Before the deep learning era [17], generative modeling had been an area with a steady pace of development [1, 5, 54, 36, 49, 53]. These models were guided by rigorous statistical theories which, although nice in theory, did not succeed in producing synthesized images with practical quality.
In terms of building generative models from discriminative classifiers, there have been early attempts in [48, 44]. In [48], a generative model was obtained from a repeatedly trained boosting algorithm [8] using a weak classifier whereas [44] used a strong classifier in order to selfgenerate negative examples or “pseudonegatives”.
To address the lack of richness in representation and efficiency in synthesis, convolutional neural networks were adopted in introspective neural networks (INN) [29, 21] to build a single model that is simultaneously generative and discriminative. The generative modeling aspect was studied in [29] where a sequence of CNN classifiers () were trained, while the power within the classification setting was revealed in [21] in the form of introspective convolutional networks (ICN) that used only a single CNN classifier. Although INN models [29, 21] point to a promising direction to obtain a single model being both a good generator and a strong discriminative classifier, a sequence of CNNs were needed to generate realistic synthesis. As a result, this requirement may serve as a possible bottleneck with respect to training complexity and model size.
Recently, a generic formulation [2] was developed within the GAN model family to incorporate a Wasserstein objective to alleviate the wellknown difficulty in GAN training. Motivated by introspective neural networks (INN) [29] and this Wasserstein objective [2], we propose to adopt the Wasserstein term into the INN formulation to enhance the modeling capability. The resulting model, Wasserstein introspective neural networks (WINN) shows greatly enhanced modeling capability over INN by having reduction in the number of CNN classifiers.
2 Significance and Related Work
We make several interesting observations for WINN:

By adopting the Wasserstein distance into INN, we are able to generate images using a single CNN in WINN with even higher quality than those by INN that uses 20 CNNs (as seen in Figure 2, 4, 5, 6, and 7; the similar underlying CNN architectures are used in WINN and INN). WINN achieves a significant reduction in model complexity over INN, making the generator more practical.

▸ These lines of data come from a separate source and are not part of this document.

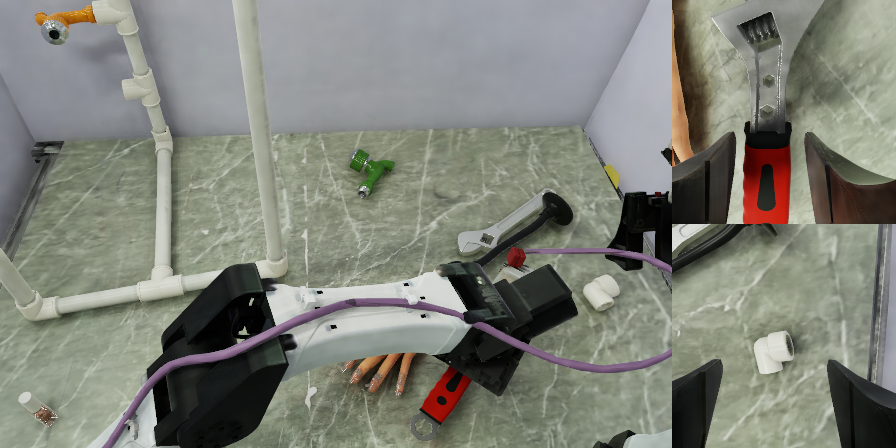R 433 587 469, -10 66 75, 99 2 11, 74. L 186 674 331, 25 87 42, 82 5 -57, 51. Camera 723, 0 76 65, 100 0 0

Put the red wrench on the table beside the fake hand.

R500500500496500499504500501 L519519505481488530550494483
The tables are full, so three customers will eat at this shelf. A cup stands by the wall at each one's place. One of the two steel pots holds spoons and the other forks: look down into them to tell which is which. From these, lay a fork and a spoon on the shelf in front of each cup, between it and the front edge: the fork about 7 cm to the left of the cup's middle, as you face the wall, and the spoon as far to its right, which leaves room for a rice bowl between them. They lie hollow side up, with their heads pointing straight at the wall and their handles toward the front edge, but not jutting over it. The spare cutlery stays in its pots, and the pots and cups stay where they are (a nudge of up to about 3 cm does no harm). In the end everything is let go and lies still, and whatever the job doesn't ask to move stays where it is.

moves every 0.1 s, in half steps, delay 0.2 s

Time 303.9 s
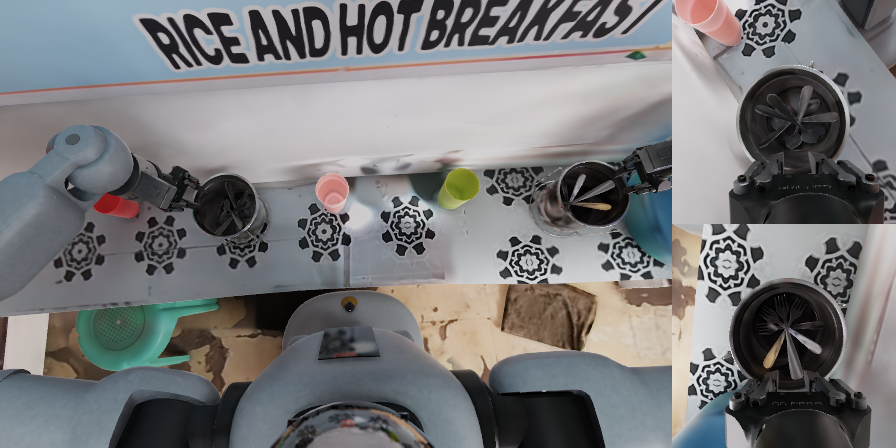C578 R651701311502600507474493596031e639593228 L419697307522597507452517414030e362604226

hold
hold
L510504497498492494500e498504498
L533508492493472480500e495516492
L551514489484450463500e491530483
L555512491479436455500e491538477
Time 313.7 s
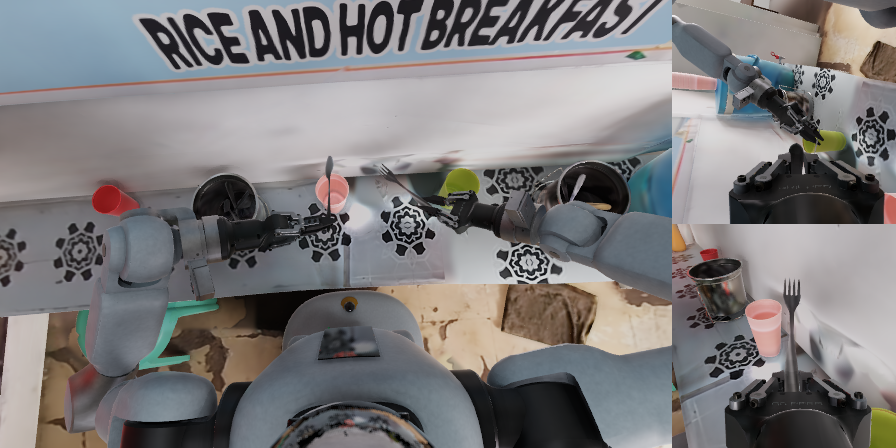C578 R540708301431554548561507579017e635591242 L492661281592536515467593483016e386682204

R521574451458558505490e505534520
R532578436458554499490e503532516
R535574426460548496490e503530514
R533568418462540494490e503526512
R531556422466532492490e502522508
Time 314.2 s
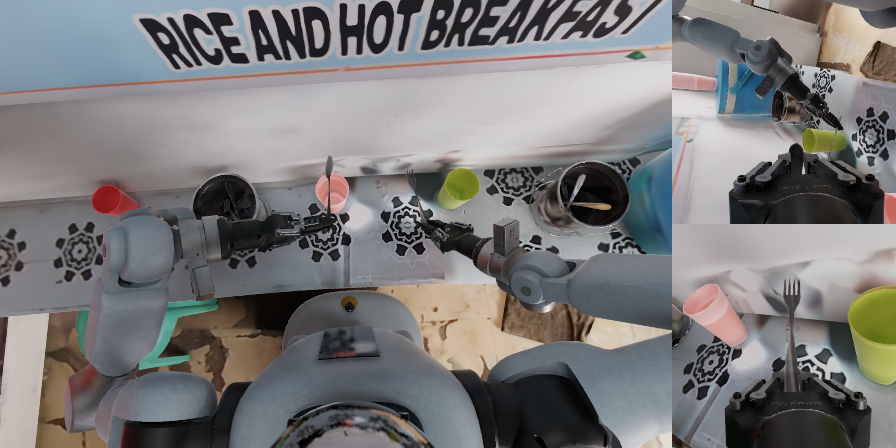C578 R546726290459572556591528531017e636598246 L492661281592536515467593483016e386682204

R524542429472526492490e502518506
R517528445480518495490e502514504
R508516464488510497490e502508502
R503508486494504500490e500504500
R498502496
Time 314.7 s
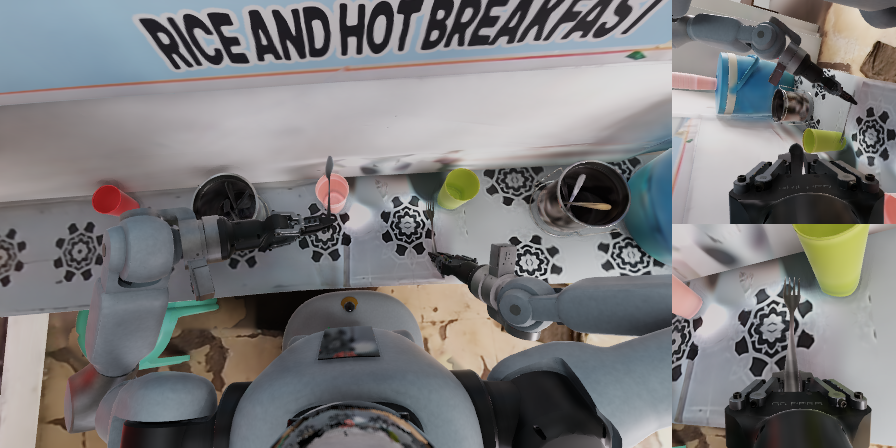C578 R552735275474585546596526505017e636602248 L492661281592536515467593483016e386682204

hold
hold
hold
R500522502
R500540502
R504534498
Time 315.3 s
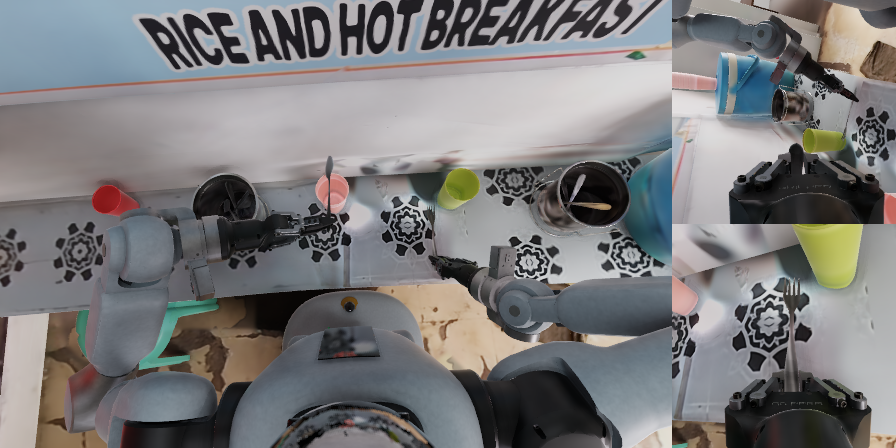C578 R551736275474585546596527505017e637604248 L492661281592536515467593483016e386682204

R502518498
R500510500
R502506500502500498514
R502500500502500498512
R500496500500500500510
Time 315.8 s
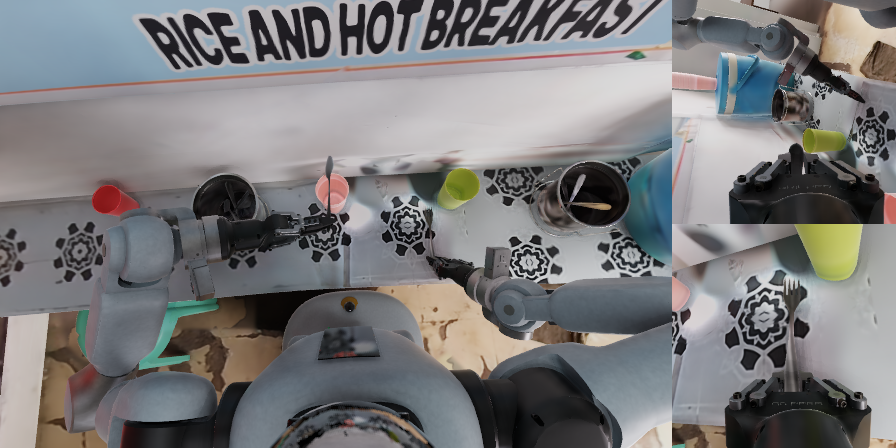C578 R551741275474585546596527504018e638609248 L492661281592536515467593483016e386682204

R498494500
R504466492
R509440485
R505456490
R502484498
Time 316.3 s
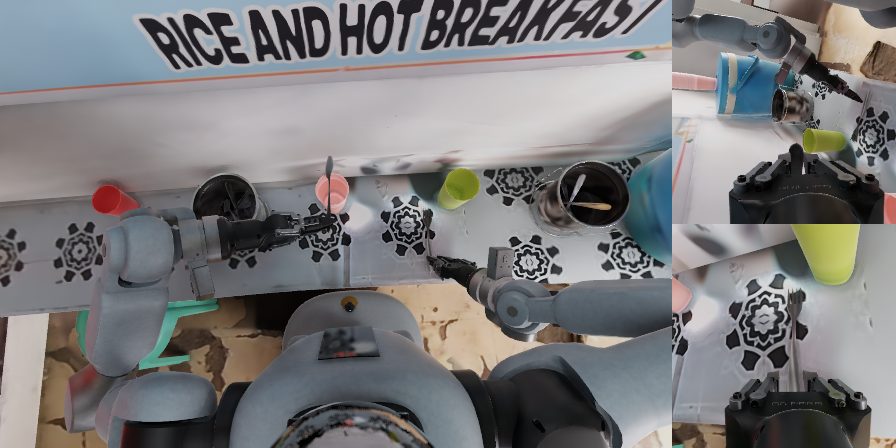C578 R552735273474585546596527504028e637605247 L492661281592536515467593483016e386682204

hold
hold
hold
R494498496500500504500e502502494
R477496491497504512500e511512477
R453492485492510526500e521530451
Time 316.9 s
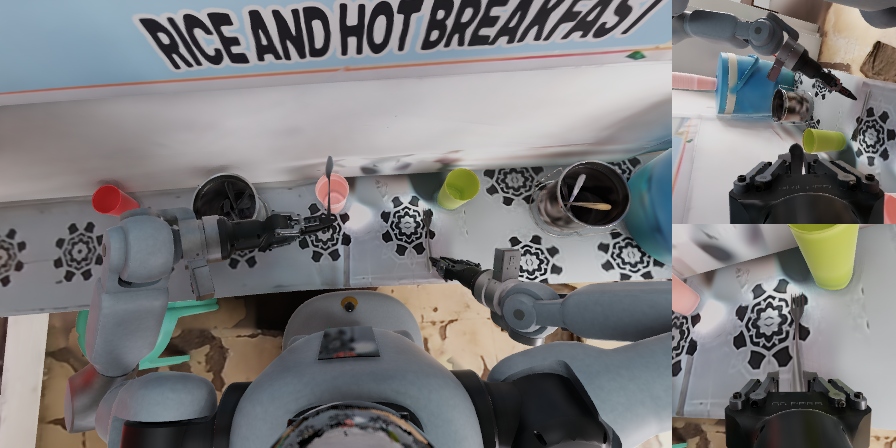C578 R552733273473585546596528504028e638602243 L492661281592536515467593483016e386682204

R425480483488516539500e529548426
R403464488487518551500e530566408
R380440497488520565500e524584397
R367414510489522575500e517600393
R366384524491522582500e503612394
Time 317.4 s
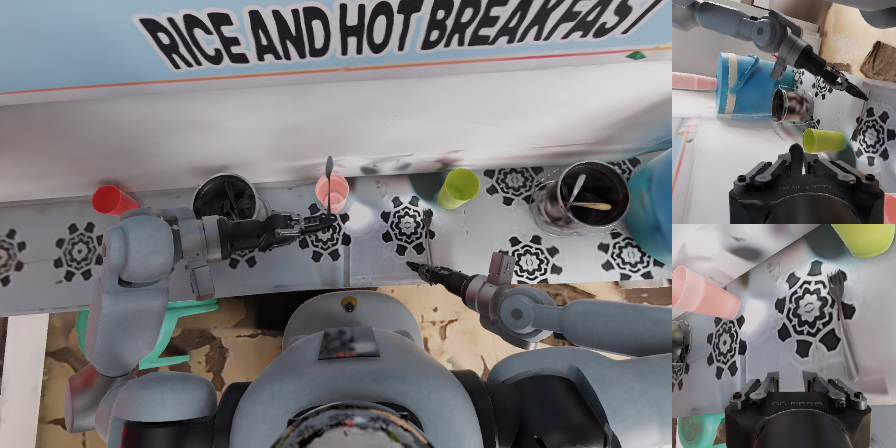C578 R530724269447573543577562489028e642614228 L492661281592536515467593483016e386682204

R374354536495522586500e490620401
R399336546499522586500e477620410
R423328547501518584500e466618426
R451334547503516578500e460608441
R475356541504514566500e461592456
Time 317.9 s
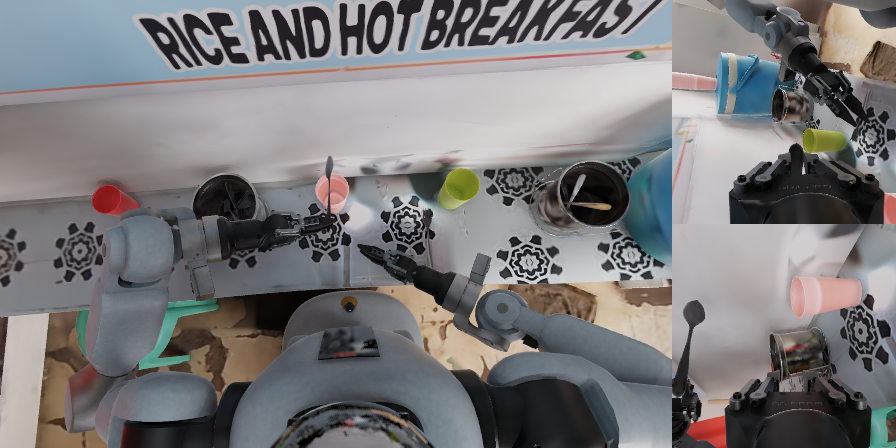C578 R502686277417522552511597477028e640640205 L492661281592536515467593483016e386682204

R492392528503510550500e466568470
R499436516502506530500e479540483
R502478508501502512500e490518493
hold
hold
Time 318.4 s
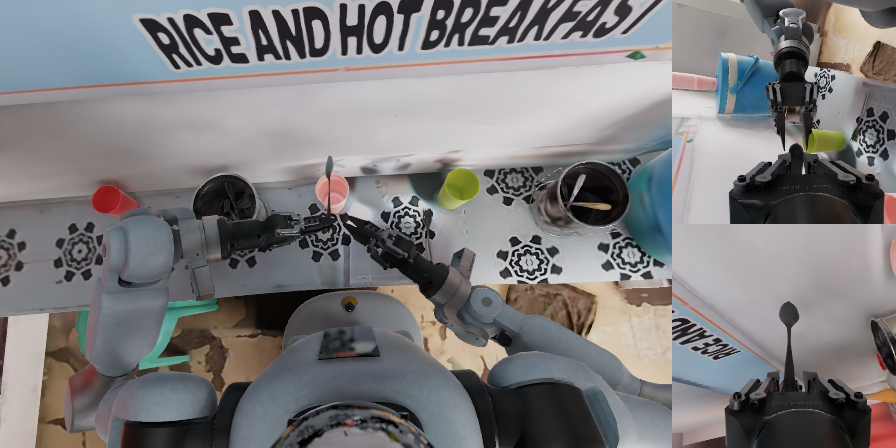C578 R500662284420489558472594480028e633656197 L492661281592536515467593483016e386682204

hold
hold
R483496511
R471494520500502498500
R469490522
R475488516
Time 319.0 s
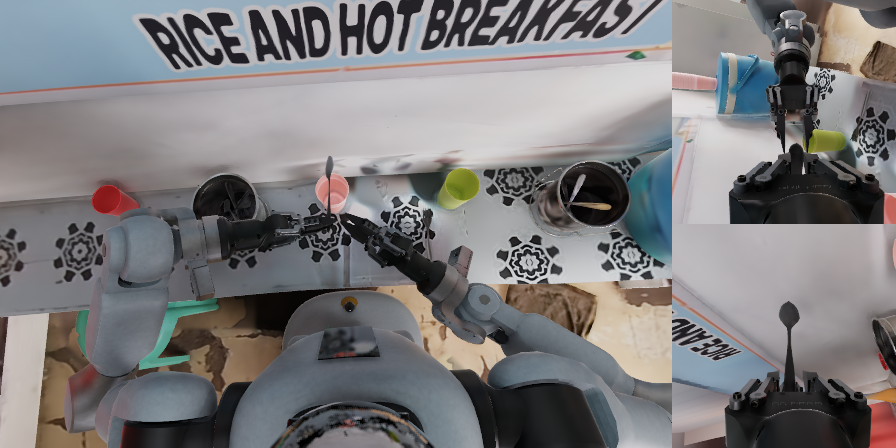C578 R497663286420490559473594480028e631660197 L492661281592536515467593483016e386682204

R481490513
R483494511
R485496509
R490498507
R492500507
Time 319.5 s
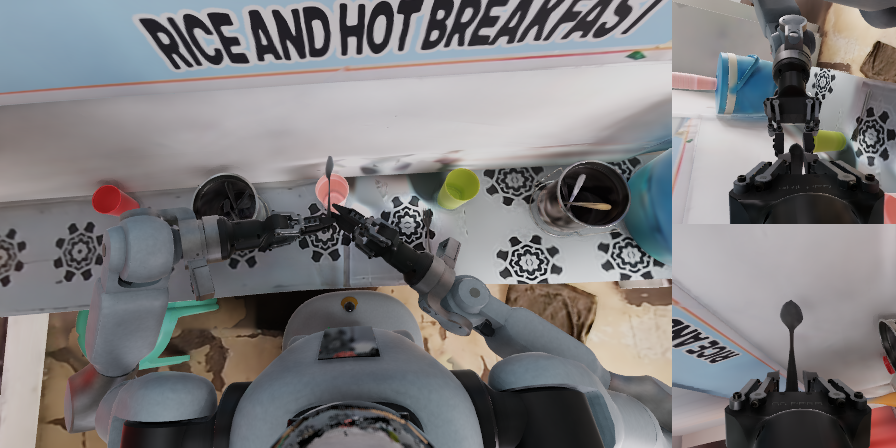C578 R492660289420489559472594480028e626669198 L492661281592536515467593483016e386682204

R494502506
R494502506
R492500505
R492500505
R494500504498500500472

Within texture modeling, INN and WINN are able to inherently model the input image space, making the synthesis of large texture images realistic, whereas GAN projects a noise vector onto the image space making the image patch stitching more difficult (although extensions exist), as demonstrated in Figure
2. 
To compare with the family of GAN models, we compute Inception scores using the standard procedure on the CIFAR10 datasets and observed modest results. Here, we typically train 45 cascades to boost the numbers but WINN with one CNN is already promising. Overall, modern GAN variants (e.g., [14]) still outperform our WINN with better quality images. Some results are shown in Figure 7.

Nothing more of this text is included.